- Genre: Reality television
- Country of origin: Australia
- Original language: English
- No. of seasons: 2
- No. of episodes: 20

Production
- Running time: 40 minutes
- Production company: Seven Productions

Original release
- Network: Seven Network
- Release: 9 July 2017 – 2017
- Network: 7plus
- Release: 2018

= Yummy Mummies =

Australian reality TV series

Yummy Mummies is an Australian reality television series that premiered on 9 July 2017 on the Seven Network. The show follows wealthy, expectant mums who support each other through the challenges of pregnancy and motherhood.

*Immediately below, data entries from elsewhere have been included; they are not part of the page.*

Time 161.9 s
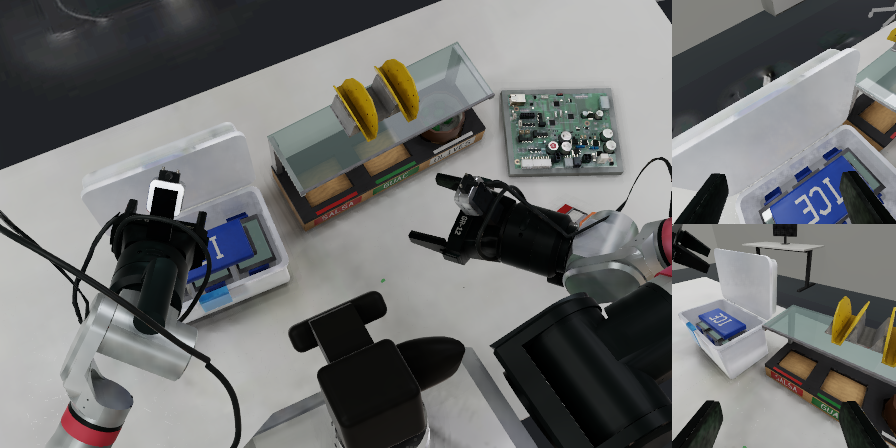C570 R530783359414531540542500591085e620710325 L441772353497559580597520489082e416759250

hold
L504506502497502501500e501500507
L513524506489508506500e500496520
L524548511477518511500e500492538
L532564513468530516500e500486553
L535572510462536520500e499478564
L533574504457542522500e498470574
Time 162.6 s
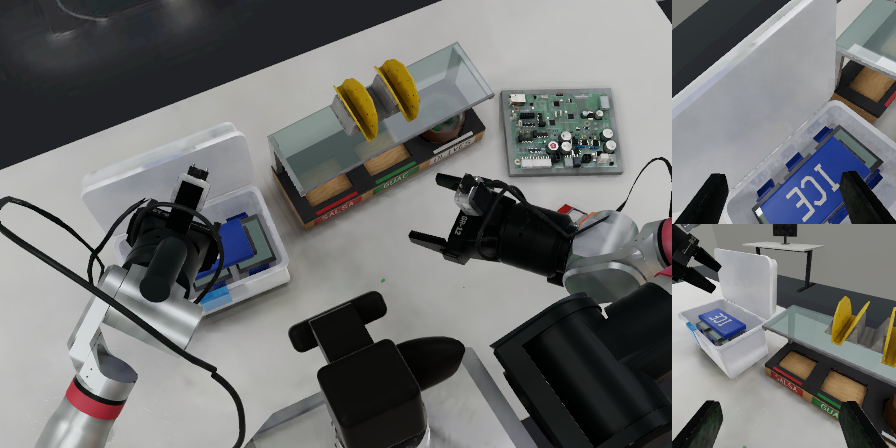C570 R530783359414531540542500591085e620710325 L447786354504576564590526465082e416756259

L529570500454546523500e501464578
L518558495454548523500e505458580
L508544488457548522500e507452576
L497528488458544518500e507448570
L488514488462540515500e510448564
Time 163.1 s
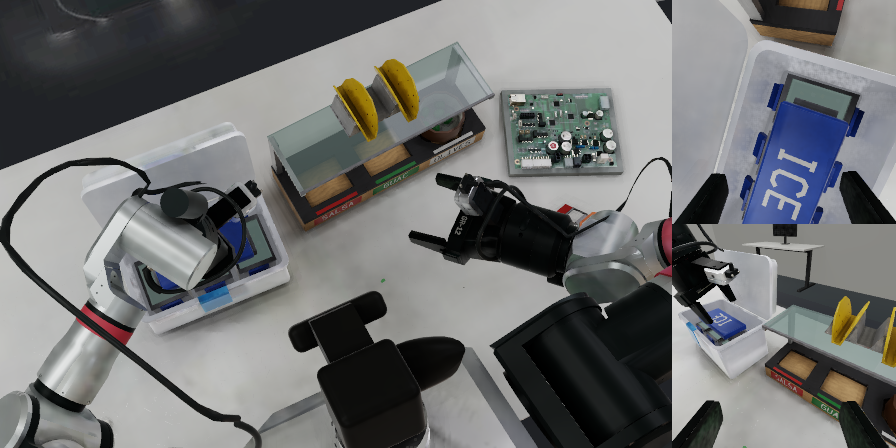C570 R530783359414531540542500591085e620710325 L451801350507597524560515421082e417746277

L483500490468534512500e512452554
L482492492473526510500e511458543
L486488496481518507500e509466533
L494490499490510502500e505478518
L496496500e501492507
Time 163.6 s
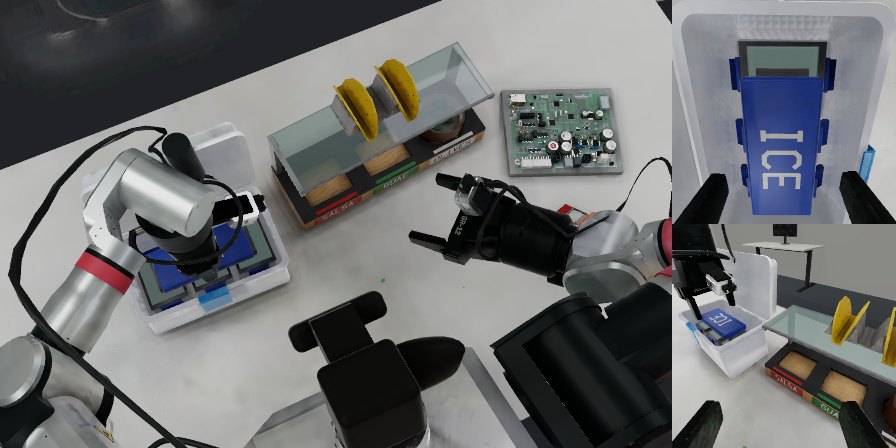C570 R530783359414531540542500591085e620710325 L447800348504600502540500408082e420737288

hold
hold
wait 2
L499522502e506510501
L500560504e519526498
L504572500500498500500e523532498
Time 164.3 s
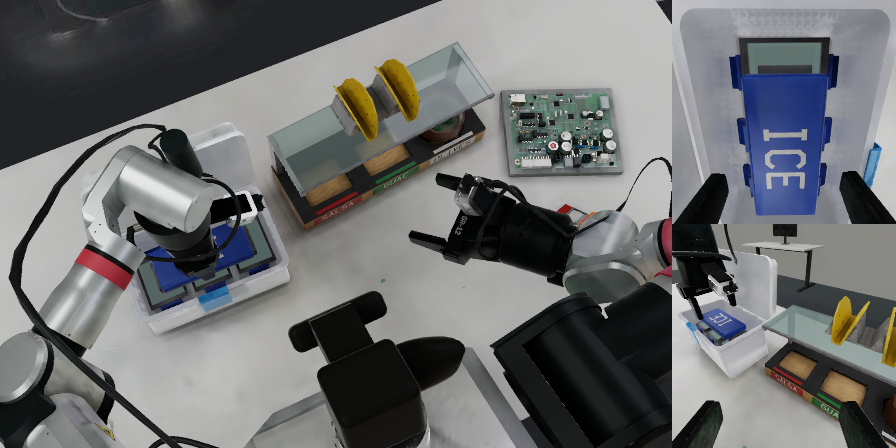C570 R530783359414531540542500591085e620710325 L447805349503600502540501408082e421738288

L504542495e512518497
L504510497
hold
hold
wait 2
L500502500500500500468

Despite poor ratings and critical reception, the series was renewed for a second season, which premiered on 7plus in 2018. The series is also available on Netflix, where it is presented as a Netflix Original outside of Australia.

==Episodes==

| No. | Title | Original release date | Australian viewers (thousands) |
| 1 | Episode 1 | 9 July 2017 | 755,000 |
After seeing the Melbourne Yum Mums’ Instagram feed, Maria invites them to her baby shower in Adelaide – a lavish affair with a luxury theme.
| 2 | Episode 2 | 9 July 2017 | 428,000 |
The Melbourne mums arrive safely at Maria’s, where she shows off her designer baby gear and introduced the girls to her mother, Margherita.
| 3 | Episode 3 | 11 July 2017 | 354,000 |
Maria celebrates her baby shower, with the Melbourne Yummy Mummies in attendance.
| 4 | Episode 4 | 18 July 2017 | 289,000 |
Maria and Carlos indulge in a photoshoot on their 'babymoon'. Meanwhile, the girls get down and dirty trying to get Lorinska over her breastfeeding phobia.
| 5 | Episode 5 | 25 July 2017 | 281,000 |
It's the Yummy Mummies event of the year, but there's news that's going to cause a huge shock, and an uninvited guest could spoil the big party.
| 6 | Episode 6 | 25 July 2017 | 227,000 |
Jane and Lorinksa visit Rachel at the hospital. Maria starts having contractions.
| 7 | Episode 7 | 1 August 2017 | 263,000 |
The Melbourne girls try to bring on labour for Lorinska who is overdue, and worrying over house renovations instead of nesting.
| 8 | Episode 8 | 1 August 2017 | 207,000 |
Margherita persuades Maria to get a nanny and Lorinska hosts a sip and see.
| 9 | Episode 9 | TBA | TBD |
Lorinska, Rachel and Maria take their babies to a casting call, and Margherita hosts her 60th birthday party.
| 10 | Episode 10 | TBA | TBD |
Jane has her baby, the casting call's winning baby is announced, and Maria has a holiday surprise.

==Reception ==
Yummy Mummies was panned by critics.

Writing for news.com.au, Debbie Schipp was highly critical of the show. Schipp described it as "fabricated, contrived, vapid, vacuous, pointless tripe". Schipp wrote that she had watched the show so others don't have to. Schipp further attacked the show as "not even car-crash. It’s cringe-making".

In The Sydney Morning Herald, Craig Mathieson wrote that "To call Yummy Mummies car-crash television is to understate how garish, stupid, weird, poorly executed, and dutifully offensive it is".